Delhi HC Refuses To Set Aside The Cut-Offs Set By St Stephen

Delhi High Court dismissed a PIL that challenged the procedure followed by St Stephens College in conducting admissions for seats reserved for certain categories and setting an unreasonably high cut-off for the same. The court also refused to issue a mandamus to the College, to call candidates, against any quota or course, for participation in the written test and interview, in excess of the number of candidates already called by it.
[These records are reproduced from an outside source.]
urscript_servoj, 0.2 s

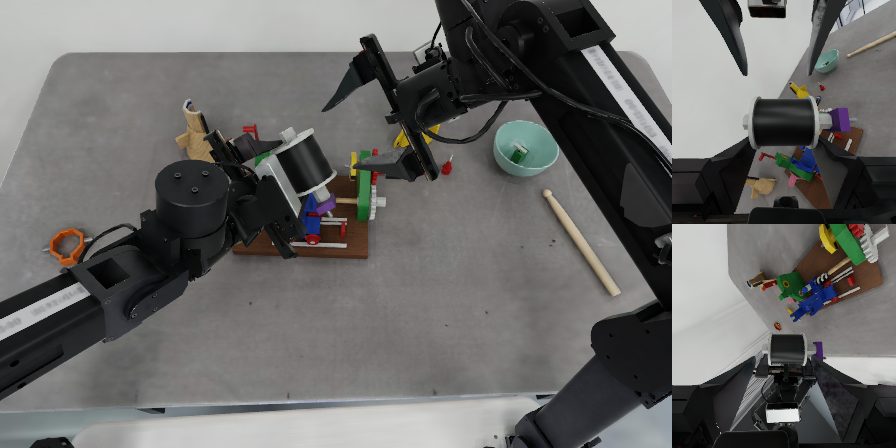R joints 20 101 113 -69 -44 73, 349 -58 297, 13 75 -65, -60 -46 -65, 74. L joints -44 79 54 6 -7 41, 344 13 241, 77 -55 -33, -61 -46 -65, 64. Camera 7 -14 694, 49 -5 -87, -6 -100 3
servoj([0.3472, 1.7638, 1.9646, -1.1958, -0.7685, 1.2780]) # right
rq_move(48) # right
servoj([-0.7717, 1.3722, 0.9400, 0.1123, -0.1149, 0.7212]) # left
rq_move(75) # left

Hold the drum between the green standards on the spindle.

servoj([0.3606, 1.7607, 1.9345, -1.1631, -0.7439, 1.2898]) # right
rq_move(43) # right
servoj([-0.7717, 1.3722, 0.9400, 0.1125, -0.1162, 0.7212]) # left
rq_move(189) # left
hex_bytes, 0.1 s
The present petition was filed by Ms Nandita Narain, who's an Assistant Professor in the respondent College. The petitioner contended that against the quota reserved for various categories of applicant-students, the College, this year, has called for the written test and interview, students far less in number than those who were required to be called. Consequently, the cut-off for admission against these categories of students, was artificially raised, and fewer students were able to apply, resulting in seats remaining unfilled. It was also argued that seats which were essentially meant to be reserved for special categories, such as Christian and Non-Christian persons with disabilities (PwD), Scheduled Tribes, etc., were diverted to the General Category Christians (COTH). This, the petitioner submitted, was a flagrant violation of the Admission Guidelines that the College is expected to abide by.
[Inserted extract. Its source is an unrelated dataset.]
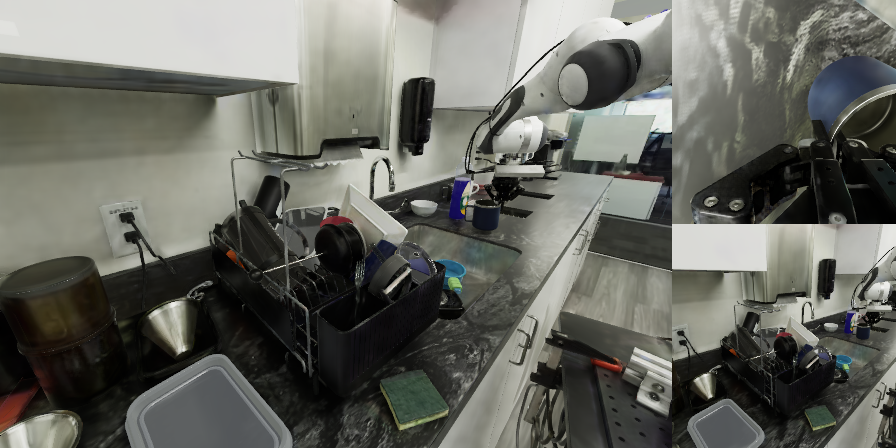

The College, on the other hand, contended that there was no illegality in the admission procedure which was followed. The cut-off is set by a 'cut-off generating software' and not arbitrarily. It was also argued that the Admission Guidelines also permitted the College to, in cases where the number of candidates, in specified "reserved categories", for any particular course, were found to be less than the requisite number, fill in the balance from the COTH quota candidates. Despite the fact that the Admission Guidelines give discretionary power to the Principal for setting the cut-off, cut-offs for the impugned courses were decided, not by the Principal acting individually, but by a committee comprising the Principal, the Heads of the concerned Departments, the Tutor for Admissions and the Associate Tutor for Admissions, who were all senior faculty members.

The Division Bench of Justice DN Patel and Justice Shanker were satisfied with the submissions made by the College. They held that fixation of cut-offs, for admission of students to educational institution, unless governed and not merely guided by some

binding statutory or quasi-statutory directive, is essentially a matter for the institution to decide. Since, there's no law mandating fixation of cut-offs in any particular manner, the courts have to be cautious in making any intervention. Such an intervention can only be made when exercise of fixing cut-offs violates the law, or suffers from arbitrariness or caprice, or entrenches on the right of the citizen to education.

The court also reiterated the jurisprudence laid down in Associated Provincial Picture Houses, Ltd. v. Wednesbury Corporation, (1947) 2 ALL ER 680 which states that where an academic institution admit students according to an Admission Policy framed by the institution itself, the manner in which the Policy is to be worked is also, essentially, a matter for the institution to determine

and decide for itself. So long as the actions of the institution are not found to be coloured by patent arbitrariness or mala fides, and are not clearly violative of any binding statutory or other prescription, or proscription, interference, by a writ court, is not warranted.